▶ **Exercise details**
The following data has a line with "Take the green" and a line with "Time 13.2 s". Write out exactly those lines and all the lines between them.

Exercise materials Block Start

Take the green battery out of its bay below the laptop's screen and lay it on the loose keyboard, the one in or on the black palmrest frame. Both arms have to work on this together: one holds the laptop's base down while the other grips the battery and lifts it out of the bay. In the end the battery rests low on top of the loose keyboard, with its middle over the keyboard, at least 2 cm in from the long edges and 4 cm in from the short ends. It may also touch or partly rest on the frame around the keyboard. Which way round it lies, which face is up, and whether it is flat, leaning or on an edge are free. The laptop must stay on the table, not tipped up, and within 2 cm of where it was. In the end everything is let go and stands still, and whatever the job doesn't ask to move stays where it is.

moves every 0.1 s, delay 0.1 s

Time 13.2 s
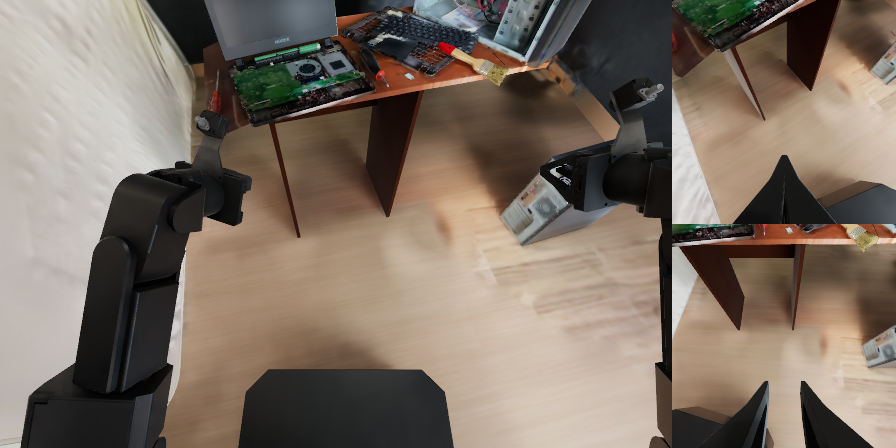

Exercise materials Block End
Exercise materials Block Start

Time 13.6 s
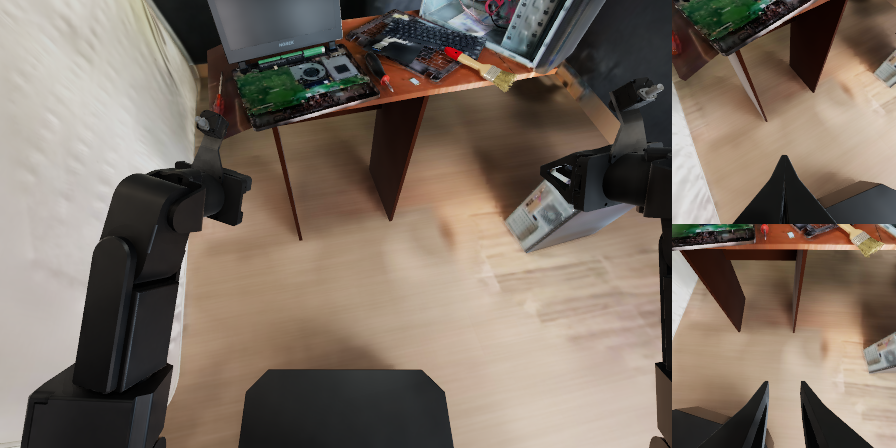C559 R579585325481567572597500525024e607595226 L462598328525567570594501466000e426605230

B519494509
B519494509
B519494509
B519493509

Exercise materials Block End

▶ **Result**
Take the green battery out of its bay below the laptop's screen and lay it on the loose keyboard, the one in or on the black palmrest frame. Both arms have to work on this together: one holds the laptop's base down while the other grips the battery and lifts it out of the bay. In the end the battery rests low on top of the loose keyboard, with its middle over the keyboard, at least 2 cm in from the long edges and 4 cm in from the short ends. It may also touch or partly rest on the frame around the keyboard. Which way round it lies, which face is up, and whether it is flat, leaning or on an edge are free. The laptop must stay on the table, not tipped up, and within 2 cm of where it was. In the end everything is let go and stands still, and whatever the job doesn't ask to move stays where it is.

moves every 0.1 s, delay 0.1 s

Time 13.2 s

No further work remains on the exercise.